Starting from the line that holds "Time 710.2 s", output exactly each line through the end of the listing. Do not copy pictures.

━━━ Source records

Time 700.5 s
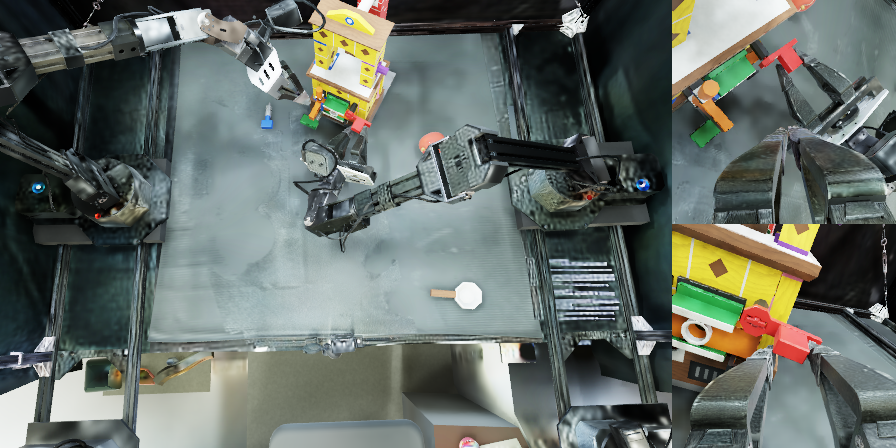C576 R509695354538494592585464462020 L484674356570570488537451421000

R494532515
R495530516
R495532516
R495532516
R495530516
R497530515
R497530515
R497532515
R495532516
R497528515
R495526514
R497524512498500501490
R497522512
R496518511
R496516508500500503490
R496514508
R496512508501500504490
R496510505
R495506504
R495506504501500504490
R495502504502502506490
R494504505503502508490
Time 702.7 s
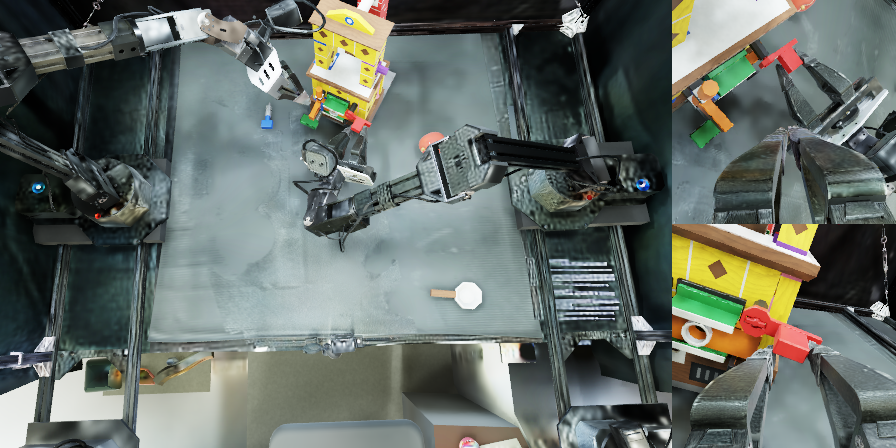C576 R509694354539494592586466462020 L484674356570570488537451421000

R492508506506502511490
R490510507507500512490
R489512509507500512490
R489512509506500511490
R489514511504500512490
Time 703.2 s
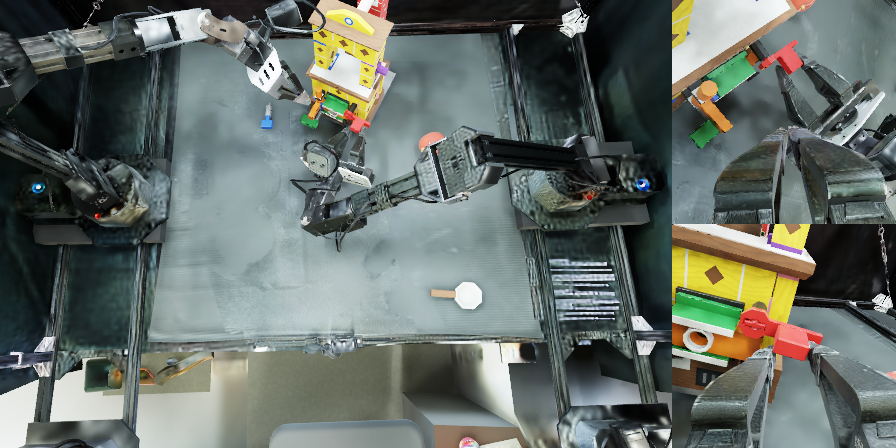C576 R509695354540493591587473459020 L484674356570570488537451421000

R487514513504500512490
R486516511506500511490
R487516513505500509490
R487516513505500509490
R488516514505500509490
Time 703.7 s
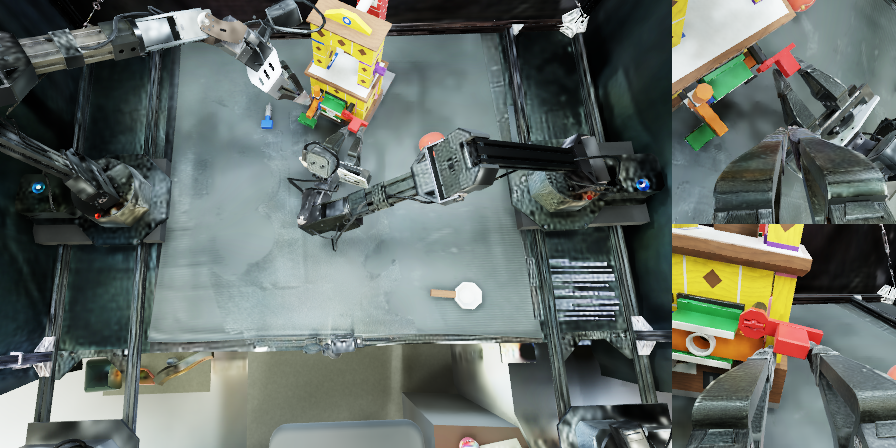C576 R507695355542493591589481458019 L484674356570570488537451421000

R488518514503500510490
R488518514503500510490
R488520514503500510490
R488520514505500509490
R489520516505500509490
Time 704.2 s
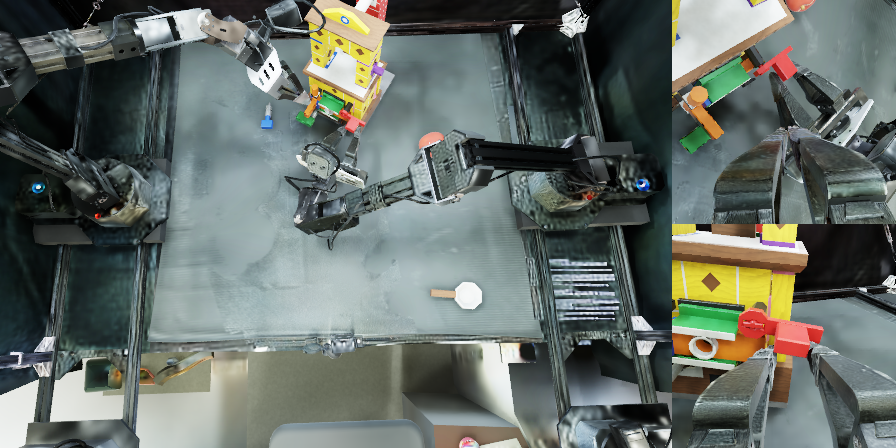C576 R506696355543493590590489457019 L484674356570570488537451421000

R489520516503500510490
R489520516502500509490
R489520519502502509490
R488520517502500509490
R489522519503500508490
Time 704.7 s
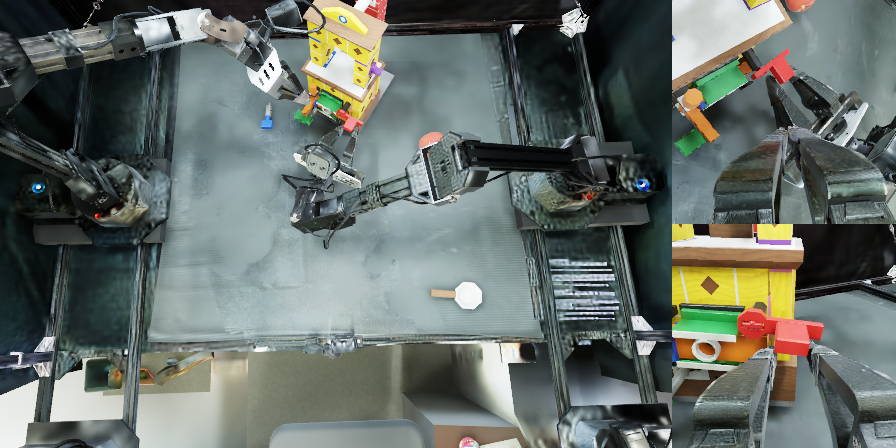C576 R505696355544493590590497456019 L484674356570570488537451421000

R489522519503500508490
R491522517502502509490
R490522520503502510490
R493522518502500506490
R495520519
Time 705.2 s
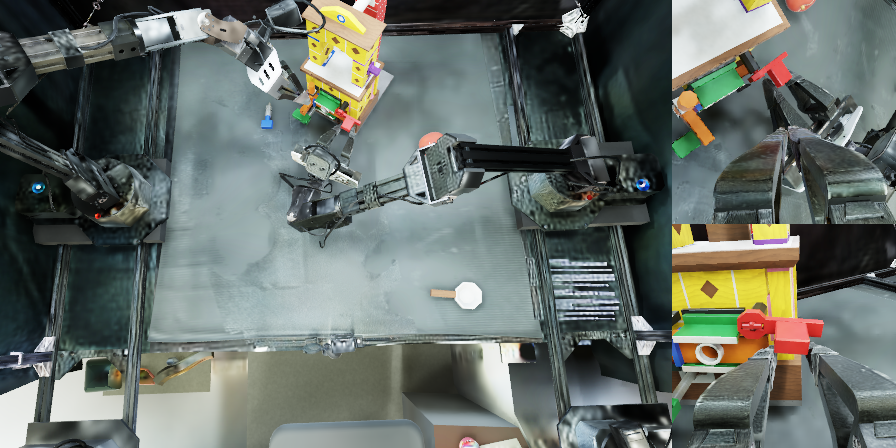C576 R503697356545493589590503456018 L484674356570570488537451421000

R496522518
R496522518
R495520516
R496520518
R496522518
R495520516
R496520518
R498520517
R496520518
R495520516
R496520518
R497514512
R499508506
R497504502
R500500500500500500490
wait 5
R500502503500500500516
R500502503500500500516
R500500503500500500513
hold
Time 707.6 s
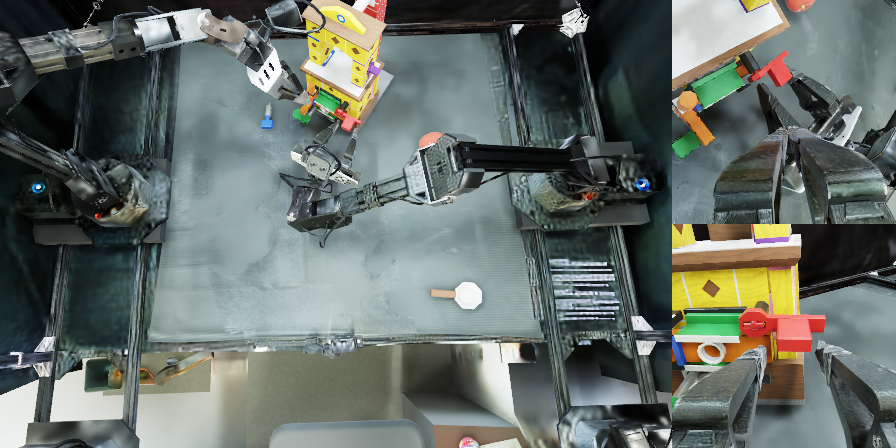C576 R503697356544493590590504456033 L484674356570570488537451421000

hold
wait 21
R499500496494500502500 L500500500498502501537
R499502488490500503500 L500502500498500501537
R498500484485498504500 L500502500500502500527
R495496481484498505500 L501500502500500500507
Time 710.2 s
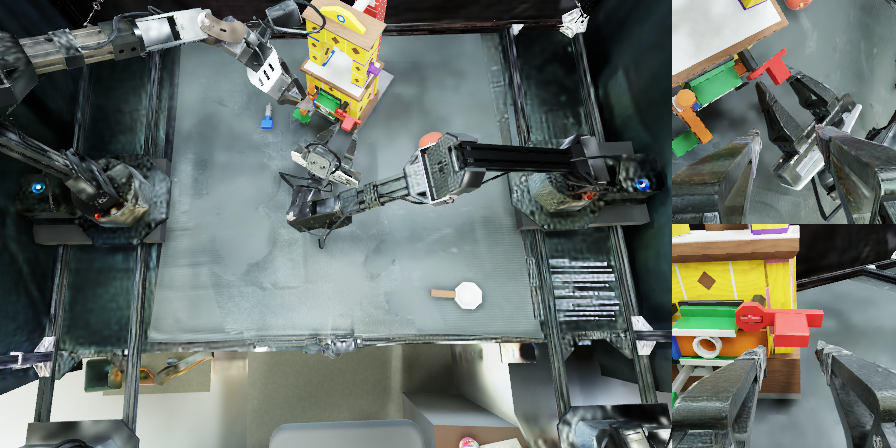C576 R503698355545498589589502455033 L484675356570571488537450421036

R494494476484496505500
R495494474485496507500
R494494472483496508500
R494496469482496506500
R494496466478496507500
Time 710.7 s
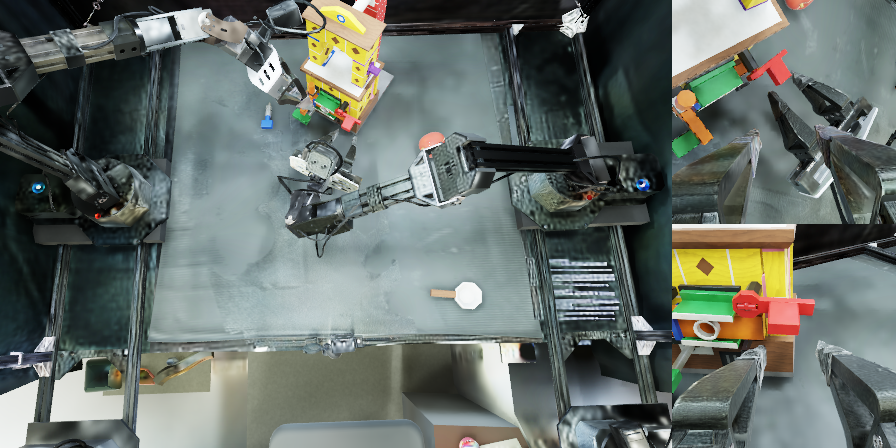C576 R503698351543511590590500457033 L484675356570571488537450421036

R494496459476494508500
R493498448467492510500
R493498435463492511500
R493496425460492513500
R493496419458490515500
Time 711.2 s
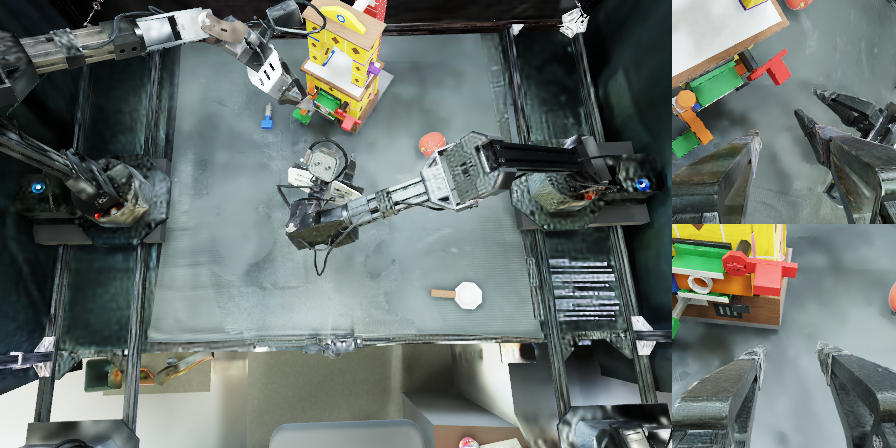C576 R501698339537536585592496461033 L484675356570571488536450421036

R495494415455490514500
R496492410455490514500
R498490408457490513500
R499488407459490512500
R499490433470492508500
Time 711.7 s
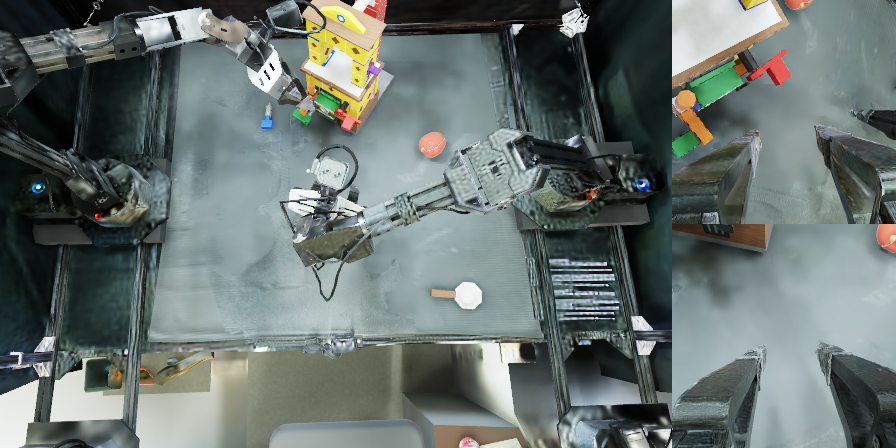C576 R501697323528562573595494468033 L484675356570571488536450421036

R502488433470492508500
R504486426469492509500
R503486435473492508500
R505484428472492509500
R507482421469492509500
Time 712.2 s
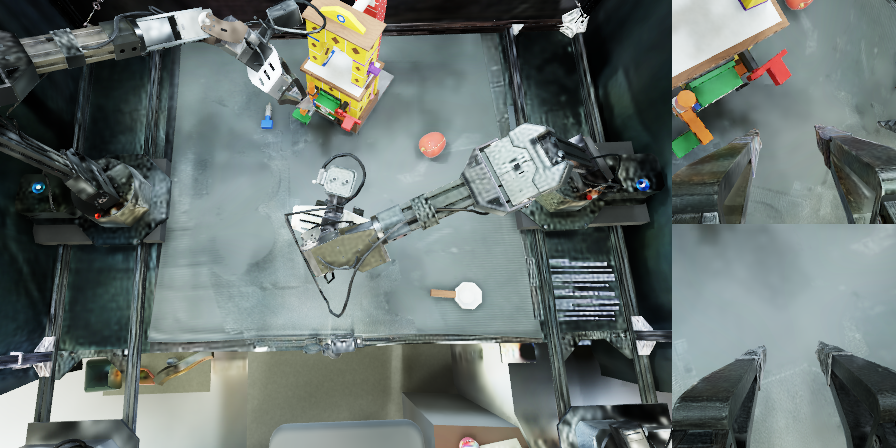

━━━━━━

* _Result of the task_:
Time 710.2 s
C576 R503698355545498589589502455033 L484675356570571488537450421036

R494494476484496505500
R495494474485496507500
R494494472483496508500
R494496469482496506500
R494496466478496507500
Time 710.7 s
C576 R503698351543511590590500457033 L484675356570571488537450421036

R494496459476494508500
R493498448467492510500
R493498435463492511500
R493496425460492513500
R493496419458490515500
Time 711.2 s
C576 R501698339537536585592496461033 L484675356570571488536450421036

R495494415455490514500
R496492410455490514500
R498490408457490513500
R499488407459490512500
R499490433470492508500
Time 711.7 s
C576 R501697323528562573595494468033 L484675356570571488536450421036

R502488433470492508500
R504486426469492509500
R503486435473492508500
R505484428472492509500
R507482421469492509500
Time 712.2 s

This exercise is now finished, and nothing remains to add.